Проняй в тот день ещё приходил. Вроде бы, по делу. И опять разговорился с Бочаровым. Не мог Григорий Никитич по складу своего мягкого характера шугануть старого. Чтоб не баламутил… Обозвал только дедом Щукарём.

Проняй не обиделся:

– Разве я так просто балагурю: глубину вопросов никто не постигает, вот беда какая… В метриках всем понаписали при рождении, когда и где кто родился. Они и успокоились на всю жизнь. Но ведь не написали никому: для чего родился, зачем? А надо понять, зачем родился. И зачем, для чего вершится всё. А так, ядрёная балалайка, пробренчишь попусту всю жизнь…

XVIII

– Никак не привыкну: ты такой впечатлительный, как ребёнок. Сдерживаешь часто себя, я вижу. Иногда в тебе чувствую такую бездну, что никогда до конца, боюсь, к тебе и не приближусь… Как ты работаешь с людьми? Тебе труднее многих. Ты так тонко реагируешь на запах, цвет, выражение лица человека. В тебе постоянно идёт невидимая работа. Можешь быстро износиться, Саша… Словно взвалил на себя груз, который должны нести несколько человек. А трудишься один…

Руфина и Александр сидят на том самом заветном берегу Самарки, недалеко от осинок, где когда-то он ночевал с Анной в скошенной траве.

День ведреный, а нет того уюта в природе, который был всего недели три назад, когда весёлой компанией приезжали в село на «Москвиче». На широкой, окаймлённой с трёх сторон ветельником поляне не видно, как раньше, паутин…

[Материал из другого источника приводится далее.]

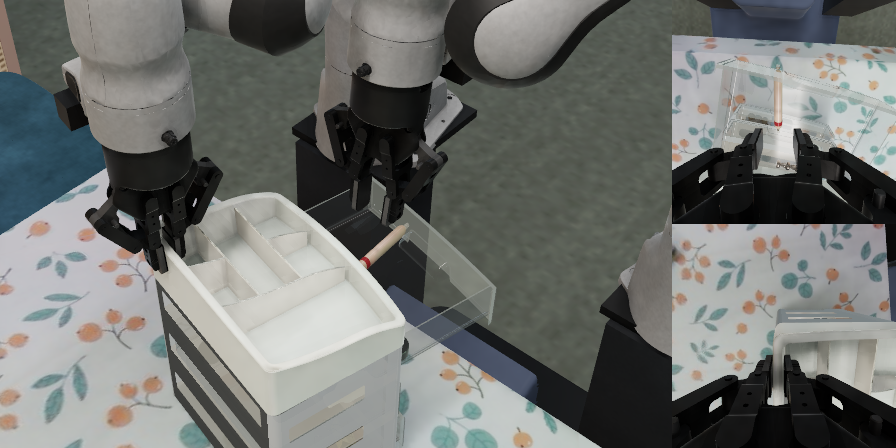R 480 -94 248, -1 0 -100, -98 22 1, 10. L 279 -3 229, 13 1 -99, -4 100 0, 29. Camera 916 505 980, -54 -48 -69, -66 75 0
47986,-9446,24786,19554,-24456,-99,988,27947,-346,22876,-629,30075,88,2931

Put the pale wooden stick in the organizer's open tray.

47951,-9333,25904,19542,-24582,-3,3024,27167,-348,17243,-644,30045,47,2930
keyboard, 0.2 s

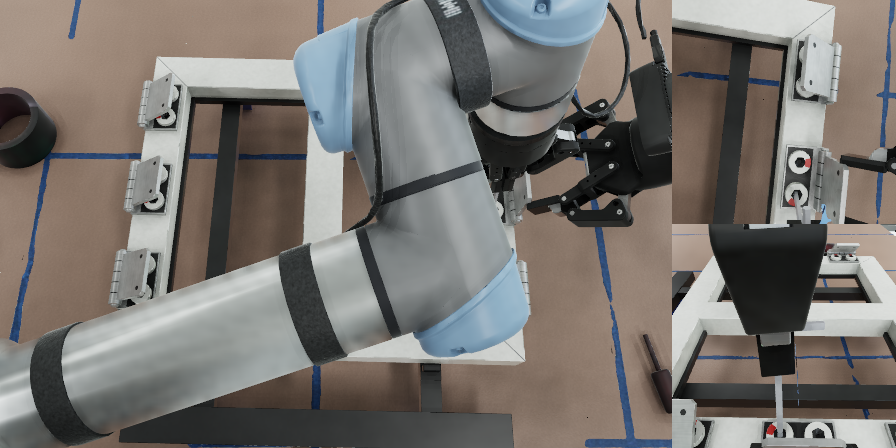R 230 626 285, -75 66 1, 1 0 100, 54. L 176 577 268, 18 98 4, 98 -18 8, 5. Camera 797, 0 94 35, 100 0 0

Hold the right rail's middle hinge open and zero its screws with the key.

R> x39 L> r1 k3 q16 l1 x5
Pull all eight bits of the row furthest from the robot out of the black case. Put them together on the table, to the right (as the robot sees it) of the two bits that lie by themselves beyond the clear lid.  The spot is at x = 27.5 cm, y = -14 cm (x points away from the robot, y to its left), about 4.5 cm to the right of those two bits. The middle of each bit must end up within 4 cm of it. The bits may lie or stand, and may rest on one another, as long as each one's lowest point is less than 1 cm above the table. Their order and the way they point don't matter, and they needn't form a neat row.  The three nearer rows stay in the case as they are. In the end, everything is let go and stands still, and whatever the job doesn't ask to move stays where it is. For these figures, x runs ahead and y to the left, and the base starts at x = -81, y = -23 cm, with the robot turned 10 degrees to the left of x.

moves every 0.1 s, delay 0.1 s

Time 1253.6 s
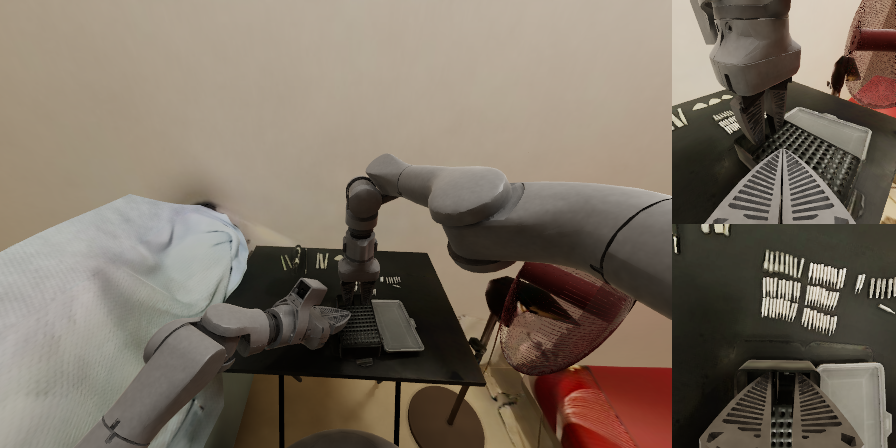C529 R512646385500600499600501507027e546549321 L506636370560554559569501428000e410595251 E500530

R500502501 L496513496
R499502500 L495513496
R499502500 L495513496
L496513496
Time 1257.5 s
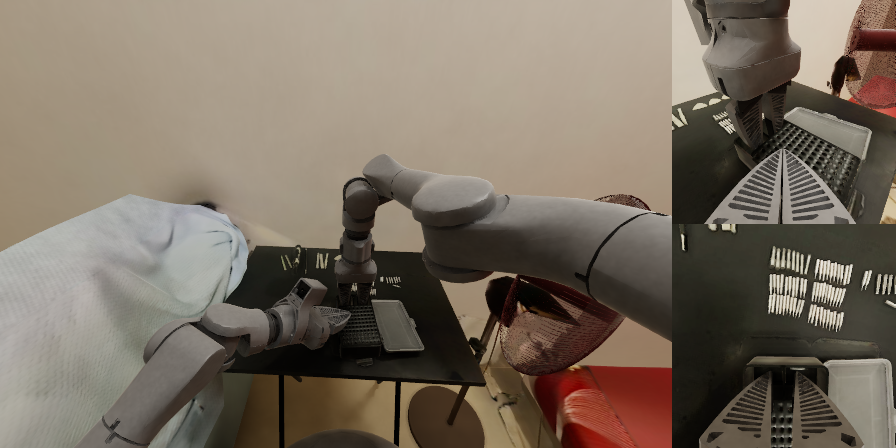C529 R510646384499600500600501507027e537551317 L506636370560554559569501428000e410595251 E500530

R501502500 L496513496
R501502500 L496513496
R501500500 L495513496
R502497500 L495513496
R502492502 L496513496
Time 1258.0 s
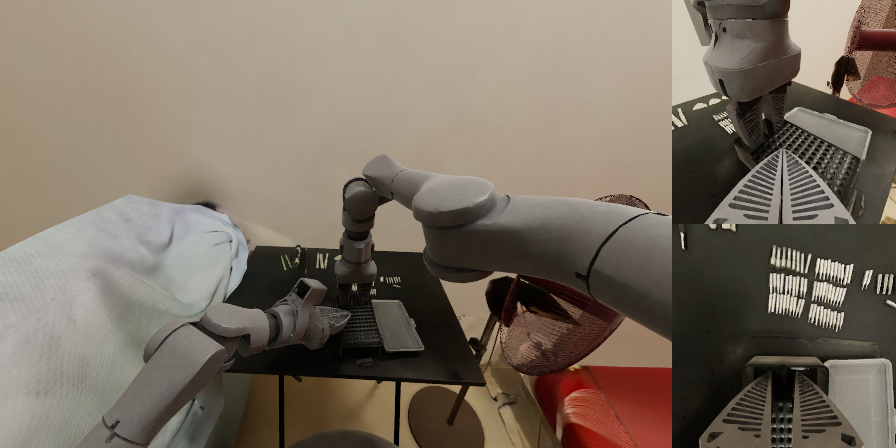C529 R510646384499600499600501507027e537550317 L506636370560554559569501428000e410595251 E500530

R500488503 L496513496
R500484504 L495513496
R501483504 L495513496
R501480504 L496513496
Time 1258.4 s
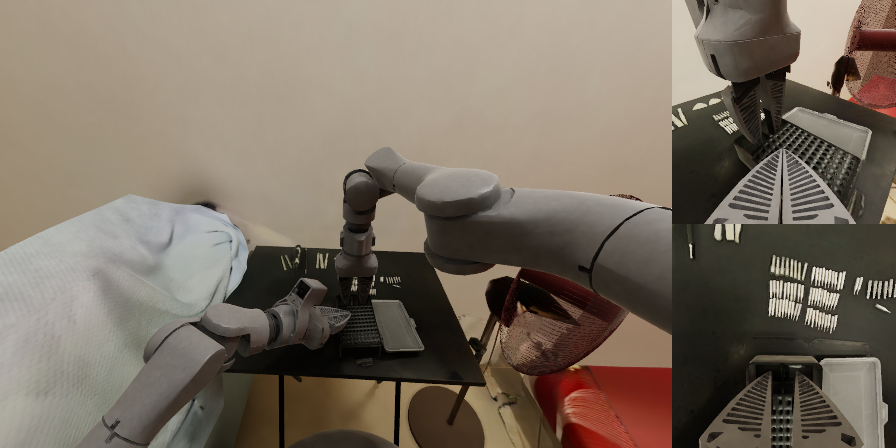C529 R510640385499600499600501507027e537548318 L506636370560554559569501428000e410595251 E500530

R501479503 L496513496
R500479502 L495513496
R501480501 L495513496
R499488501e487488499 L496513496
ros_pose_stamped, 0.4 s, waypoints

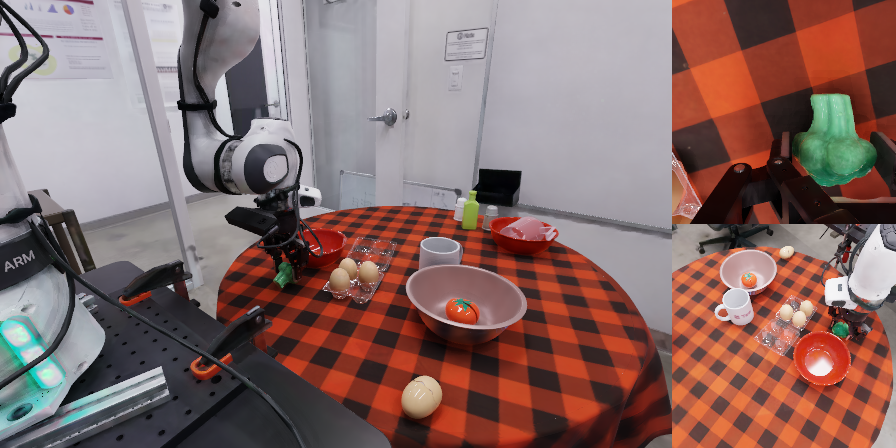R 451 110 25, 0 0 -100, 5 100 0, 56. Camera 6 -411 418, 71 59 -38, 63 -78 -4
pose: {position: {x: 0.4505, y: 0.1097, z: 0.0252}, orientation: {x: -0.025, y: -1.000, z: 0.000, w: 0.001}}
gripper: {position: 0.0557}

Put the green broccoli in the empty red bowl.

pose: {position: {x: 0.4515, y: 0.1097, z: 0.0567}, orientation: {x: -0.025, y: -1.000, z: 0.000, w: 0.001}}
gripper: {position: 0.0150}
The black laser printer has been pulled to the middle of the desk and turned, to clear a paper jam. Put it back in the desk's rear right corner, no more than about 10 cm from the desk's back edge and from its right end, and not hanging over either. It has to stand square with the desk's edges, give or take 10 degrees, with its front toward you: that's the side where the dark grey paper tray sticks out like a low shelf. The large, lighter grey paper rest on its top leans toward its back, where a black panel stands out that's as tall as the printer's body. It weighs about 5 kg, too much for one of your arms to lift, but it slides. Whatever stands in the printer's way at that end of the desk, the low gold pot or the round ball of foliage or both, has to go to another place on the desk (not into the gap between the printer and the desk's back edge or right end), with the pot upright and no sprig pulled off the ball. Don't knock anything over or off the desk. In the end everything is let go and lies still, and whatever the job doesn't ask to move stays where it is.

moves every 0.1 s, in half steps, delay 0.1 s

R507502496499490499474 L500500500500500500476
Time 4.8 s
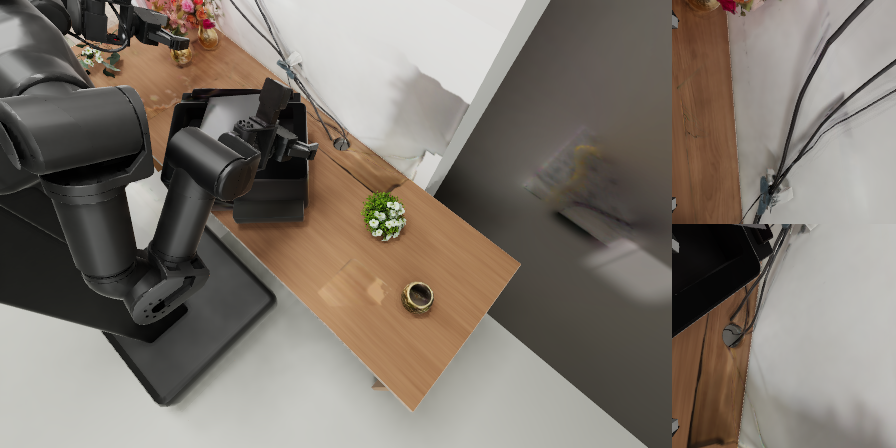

На правом берегу Самары поднимающийся ярусами чуткий осинник шумит уже не так, как летом. Ни пряных запахов, ни птичьей щебетни…

Ковальский и не понял, как оказался с Руфиной на этом памятном для него месте.

«Как она похожа на мою детскую любовь – Верочку Рогожинскую! – В который раз вновь думал Александр. Мысли вились легко и безоблачно: – Будто это выросшая она, которую видел и помню только маленькой. В последних классах казалось, что наша «химичка» Валентина Васильевна на неё очень похожа. Теперь – Руфина. Да-да, конечно, Руфина – Руфина больше похожа».

Александр нащупал рукой сбоку от себя на старом теле ветлы, на которой они уселись, большой шершавый кусок коры и задумчиво бросил в воду.

«В детстве из такого куска обязательно вырезал бы кораблик».

– Саша-а, ты где-е-е? – Руфина потянула его за рукав ветровки.

– Мой генерал! – Он поднёс ладонь к виску. – Я здесь, жду приказаний!

В глазах Руфины вспыхнул озорной огонёк.

– Я приказываю поцеловать меня.

Он поцеловал её в губы.

– Вот так быстро? И всего разочек? Какие же у меня безынициативные подчинённые, а?

Руфина взяла его лицо в свои ладони и стала, как маленького, еле прикасаясь горячими губами, целовать везде, кроме губ, оставляя возможность говорить нежности.

Александр, поймав её губы, неудержимо потянулся рукой к груди. Она зашептала горячо, не отстраняясь, подрагивая:

– Сашенька, день. Светло! И нас кто-нибудь наверняка увидит. И птички эти! Подождём до дома, миленький.

Когда он успокоился, предложила:

– Саша, давай обсудим кое-что!

– А что обсуждать? Вернёмся в город и подадим заявление в загс. Товарищ аспирантка Руфина Смирнова, вы расписываться умеете? Или только целоваться горазды?

– Ах, ты так! – Она повалила его. Ковальский стал сопротивляться, лёжа на бревне. Они скоро оказались на траве и покатились к обрыву.

– До обрыва метров пять, а там – река, если не успеешь согласиться – нам конец!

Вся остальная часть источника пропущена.